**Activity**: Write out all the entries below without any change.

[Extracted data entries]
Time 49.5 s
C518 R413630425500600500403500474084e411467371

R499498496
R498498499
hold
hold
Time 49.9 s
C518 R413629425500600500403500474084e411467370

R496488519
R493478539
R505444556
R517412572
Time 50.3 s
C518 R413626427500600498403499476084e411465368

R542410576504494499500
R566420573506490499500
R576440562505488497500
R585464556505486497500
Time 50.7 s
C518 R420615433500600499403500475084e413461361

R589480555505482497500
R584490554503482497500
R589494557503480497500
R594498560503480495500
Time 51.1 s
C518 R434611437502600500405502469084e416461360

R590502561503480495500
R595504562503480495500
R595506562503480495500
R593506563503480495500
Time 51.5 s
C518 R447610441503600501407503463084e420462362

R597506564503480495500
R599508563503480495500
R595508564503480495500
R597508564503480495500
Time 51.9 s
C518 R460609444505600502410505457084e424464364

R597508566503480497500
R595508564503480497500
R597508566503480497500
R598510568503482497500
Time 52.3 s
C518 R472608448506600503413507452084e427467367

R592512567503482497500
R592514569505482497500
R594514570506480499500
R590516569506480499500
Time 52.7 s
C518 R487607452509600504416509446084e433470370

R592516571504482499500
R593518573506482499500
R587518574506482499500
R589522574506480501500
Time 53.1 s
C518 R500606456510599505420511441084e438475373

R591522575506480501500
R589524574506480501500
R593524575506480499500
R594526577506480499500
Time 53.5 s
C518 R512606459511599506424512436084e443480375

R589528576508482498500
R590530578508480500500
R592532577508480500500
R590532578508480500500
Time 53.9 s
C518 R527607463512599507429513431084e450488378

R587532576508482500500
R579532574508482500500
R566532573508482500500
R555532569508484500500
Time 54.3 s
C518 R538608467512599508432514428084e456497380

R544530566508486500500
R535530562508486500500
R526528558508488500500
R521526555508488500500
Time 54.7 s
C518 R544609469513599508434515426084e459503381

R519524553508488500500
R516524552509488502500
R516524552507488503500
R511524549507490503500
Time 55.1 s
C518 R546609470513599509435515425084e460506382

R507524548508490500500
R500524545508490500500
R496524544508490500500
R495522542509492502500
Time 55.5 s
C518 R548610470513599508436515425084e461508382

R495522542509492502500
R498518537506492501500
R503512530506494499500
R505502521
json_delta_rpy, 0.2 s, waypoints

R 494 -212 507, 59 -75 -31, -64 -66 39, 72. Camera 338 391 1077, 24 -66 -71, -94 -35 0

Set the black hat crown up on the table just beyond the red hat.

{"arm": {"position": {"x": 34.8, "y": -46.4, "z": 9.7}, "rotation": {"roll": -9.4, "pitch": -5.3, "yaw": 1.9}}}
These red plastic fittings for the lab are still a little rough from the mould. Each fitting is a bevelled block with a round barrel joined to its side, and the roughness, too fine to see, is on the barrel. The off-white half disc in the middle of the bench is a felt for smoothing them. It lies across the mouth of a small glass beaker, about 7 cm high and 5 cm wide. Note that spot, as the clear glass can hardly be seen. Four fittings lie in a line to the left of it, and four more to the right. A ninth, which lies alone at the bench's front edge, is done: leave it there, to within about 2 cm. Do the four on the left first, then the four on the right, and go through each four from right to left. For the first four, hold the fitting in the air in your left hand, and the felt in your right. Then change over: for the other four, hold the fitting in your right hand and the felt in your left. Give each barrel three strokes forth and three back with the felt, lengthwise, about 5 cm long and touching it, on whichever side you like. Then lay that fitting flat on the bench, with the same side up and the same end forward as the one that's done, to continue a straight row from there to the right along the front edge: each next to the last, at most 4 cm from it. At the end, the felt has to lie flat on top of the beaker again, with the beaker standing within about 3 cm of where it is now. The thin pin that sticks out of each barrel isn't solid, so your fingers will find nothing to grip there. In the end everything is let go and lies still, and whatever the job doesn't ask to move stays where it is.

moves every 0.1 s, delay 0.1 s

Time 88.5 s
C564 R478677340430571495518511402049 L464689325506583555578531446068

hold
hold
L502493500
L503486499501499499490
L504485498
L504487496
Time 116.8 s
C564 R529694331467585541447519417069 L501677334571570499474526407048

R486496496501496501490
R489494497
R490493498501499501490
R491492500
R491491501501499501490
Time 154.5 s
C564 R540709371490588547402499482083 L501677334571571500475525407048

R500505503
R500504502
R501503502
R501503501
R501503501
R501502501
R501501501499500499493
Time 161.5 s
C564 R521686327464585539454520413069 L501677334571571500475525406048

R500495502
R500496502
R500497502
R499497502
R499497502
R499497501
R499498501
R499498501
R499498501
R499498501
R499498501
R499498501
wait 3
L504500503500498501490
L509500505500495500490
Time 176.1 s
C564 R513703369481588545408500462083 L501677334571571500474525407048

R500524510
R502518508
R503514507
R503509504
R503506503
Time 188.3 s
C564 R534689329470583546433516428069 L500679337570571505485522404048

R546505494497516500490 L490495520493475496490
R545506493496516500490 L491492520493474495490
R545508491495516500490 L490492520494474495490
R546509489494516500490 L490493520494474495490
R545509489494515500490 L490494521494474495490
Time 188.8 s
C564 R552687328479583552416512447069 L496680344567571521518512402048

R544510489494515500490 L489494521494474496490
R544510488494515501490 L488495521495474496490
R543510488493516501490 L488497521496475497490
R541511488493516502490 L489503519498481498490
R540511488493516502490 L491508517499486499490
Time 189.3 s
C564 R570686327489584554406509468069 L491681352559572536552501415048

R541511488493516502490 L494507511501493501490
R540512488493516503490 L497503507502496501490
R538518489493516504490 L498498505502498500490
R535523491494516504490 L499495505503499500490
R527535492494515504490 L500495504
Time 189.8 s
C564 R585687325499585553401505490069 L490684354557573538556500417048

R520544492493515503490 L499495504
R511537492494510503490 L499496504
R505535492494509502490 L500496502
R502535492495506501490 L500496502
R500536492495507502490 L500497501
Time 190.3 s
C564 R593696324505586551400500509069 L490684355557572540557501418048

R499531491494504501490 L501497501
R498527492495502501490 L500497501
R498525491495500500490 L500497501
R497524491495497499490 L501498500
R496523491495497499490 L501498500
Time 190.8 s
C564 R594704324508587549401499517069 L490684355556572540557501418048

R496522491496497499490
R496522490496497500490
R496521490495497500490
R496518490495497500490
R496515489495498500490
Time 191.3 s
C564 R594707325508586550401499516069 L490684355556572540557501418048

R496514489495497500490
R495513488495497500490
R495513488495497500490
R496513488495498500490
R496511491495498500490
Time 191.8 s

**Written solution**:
Time 49.5 s
C518 R413630425500600500403500474084e411467371

R499498496
R498498499
hold
hold
Time 49.9 s
C518 R413629425500600500403500474084e411467370

R496488519
R493478539
R505444556
R517412572
Time 50.3 s
C518 R413626427500600498403499476084e411465368

R542410576504494499500
R566420573506490499500
R576440562505488497500
R585464556505486497500
Time 50.7 s
C518 R420615433500600499403500475084e413461361

R589480555505482497500
R584490554503482497500
R589494557503480497500
R594498560503480495500
Time 51.1 s
C518 R434611437502600500405502469084e416461360

R590502561503480495500
R595504562503480495500
R595506562503480495500
R593506563503480495500
Time 51.5 s
C518 R447610441503600501407503463084e420462362

R597506564503480495500
R599508563503480495500
R595508564503480495500
R597508564503480495500
Time 51.9 s
C518 R460609444505600502410505457084e424464364

R597508566503480497500
R595508564503480497500
R597508566503480497500
R598510568503482497500
Time 52.3 s
C518 R472608448506600503413507452084e427467367

R592512567503482497500
R592514569505482497500
R594514570506480499500
R590516569506480499500
Time 52.7 s
C518 R487607452509600504416509446084e433470370

R592516571504482499500
R593518573506482499500
R587518574506482499500
R589522574506480501500
Time 53.1 s
C518 R500606456510599505420511441084e438475373

R591522575506480501500
R589524574506480501500
R593524575506480499500
R594526577506480499500
Time 53.5 s
C518 R512606459511599506424512436084e443480375

R589528576508482498500
R590530578508480500500
R592532577508480500500
R590532578508480500500
Time 53.9 s
C518 R527607463512599507429513431084e450488378

R587532576508482500500
R579532574508482500500
R566532573508482500500
R555532569508484500500
Time 54.3 s
C518 R538608467512599508432514428084e456497380

R544530566508486500500
R535530562508486500500
R526528558508488500500
R521526555508488500500
Time 54.7 s
C518 R544609469513599508434515426084e459503381

R519524553508488500500
R516524552509488502500
R516524552507488503500
R511524549507490503500
Time 55.1 s
C518 R546609470513599509435515425084e460506382

R507524548508490500500
R500524545508490500500
R496524544508490500500
R495522542509492502500
Time 55.5 s
C518 R548610470513599508436515425084e461508382

R495522542509492502500
R498518537506492501500
R503512530506494499500
R505502521
json_delta_rpy, 0.2 s, waypoints

R 494 -212 507, 59 -75 -31, -64 -66 39, 72. Camera 338 391 1077, 24 -66 -71, -94 -35 0

Set the black hat crown up on the table just beyond the red hat.

{"arm": {"position": {"x": 34.8, "y": -46.4, "z": 9.7}, "rotation": {"roll": -9.4, "pitch": -5.3, "yaw": 1.9}}}
These red plastic fittings for the lab are still a little rough from the mould. Each fitting is a bevelled block with a round barrel joined to its side, and the roughness, too fine to see, is on the barrel. The off-white half disc in the middle of the bench is a felt for smoothing them. It lies across the mouth of a small glass beaker, about 7 cm high and 5 cm wide. Note that spot, as the clear glass can hardly be seen. Four fittings lie in a line to the left of it, and four more to the right. A ninth, which lies alone at the bench's front edge, is done: leave it there, to within about 2 cm. Do the four on the left first, then the four on the right, and go through each four from right to left. For the first four, hold the fitting in the air in your left hand, and the felt in your right. Then change over: for the other four, hold the fitting in your right hand and the felt in your left. Give each barrel three strokes forth and three back with the felt, lengthwise, about 5 cm long and touching it, on whichever side you like. Then lay that fitting flat on the bench, with the same side up and the same end forward as the one that's done, to continue a straight row from there to the right along the front edge: each next to the last, at most 4 cm from it. At the end, the felt has to lie flat on top of the beaker again, with the beaker standing within about 3 cm of where it is now. The thin pin that sticks out of each barrel isn't solid, so your fingers will find nothing to grip there. In the end everything is let go and lies still, and whatever the job doesn't ask to move stays where it is.

moves every 0.1 s, delay 0.1 s

Time 88.5 s
C564 R478677340430571495518511402049 L464689325506583555578531446068

hold
hold
L502493500
L503486499501499499490
L504485498
L504487496
Time 116.8 s
C564 R529694331467585541447519417069 L501677334571570499474526407048

R486496496501496501490
R489494497
R490493498501499501490
R491492500
R491491501501499501490
Time 154.5 s
C564 R540709371490588547402499482083 L501677334571571500475525407048

R500505503
R500504502
R501503502
R501503501
R501503501
R501502501
R501501501499500499493
Time 161.5 s
C564 R521686327464585539454520413069 L501677334571571500475525406048

R500495502
R500496502
R500497502
R499497502
R499497502
R499497501
R499498501
R499498501
R499498501
R499498501
R499498501
R499498501
wait 3
L504500503500498501490
L509500505500495500490
Time 176.1 s
C564 R513703369481588545408500462083 L501677334571571500474525407048

R500524510
R502518508
R503514507
R503509504
R503506503
Time 188.3 s
C564 R534689329470583546433516428069 L500679337570571505485522404048

R546505494497516500490 L490495520493475496490
R545506493496516500490 L491492520493474495490
R545508491495516500490 L490492520494474495490
R546509489494516500490 L490493520494474495490
R545509489494515500490 L490494521494474495490
Time 188.8 s
C564 R552687328479583552416512447069 L496680344567571521518512402048

R544510489494515500490 L489494521494474496490
R544510488494515501490 L488495521495474496490
R543510488493516501490 L488497521496475497490
R541511488493516502490 L489503519498481498490
R540511488493516502490 L491508517499486499490
Time 189.3 s
C564 R570686327489584554406509468069 L491681352559572536552501415048

R541511488493516502490 L494507511501493501490
R540512488493516503490 L497503507502496501490
R538518489493516504490 L498498505502498500490
R535523491494516504490 L499495505503499500490
R527535492494515504490 L500495504
Time 189.8 s
C564 R585687325499585553401505490069 L490684354557573538556500417048

R520544492493515503490 L499495504
R511537492494510503490 L499496504
R505535492494509502490 L500496502
R502535492495506501490 L500496502
R500536492495507502490 L500497501
Time 190.3 s
C564 R593696324505586551400500509069 L490684355557572540557501418048

R499531491494504501490 L501497501
R498527492495502501490 L500497501
R498525491495500500490 L500497501
R497524491495497499490 L501498500
R496523491495497499490 L501498500
Time 190.8 s
C564 R594704324508587549401499517069 L490684355556572540557501418048

R496522491496497499490
R496522490496497500490
R496521490495497500490
R496518490495497500490
R496515489495498500490
Time 191.3 s
C564 R594707325508586550401499516069 L490684355556572540557501418048

R496514489495497500490
R495513488495497500490
R495513488495497500490
R496513488495498500490
R496511491495498500490
Time 191.8 s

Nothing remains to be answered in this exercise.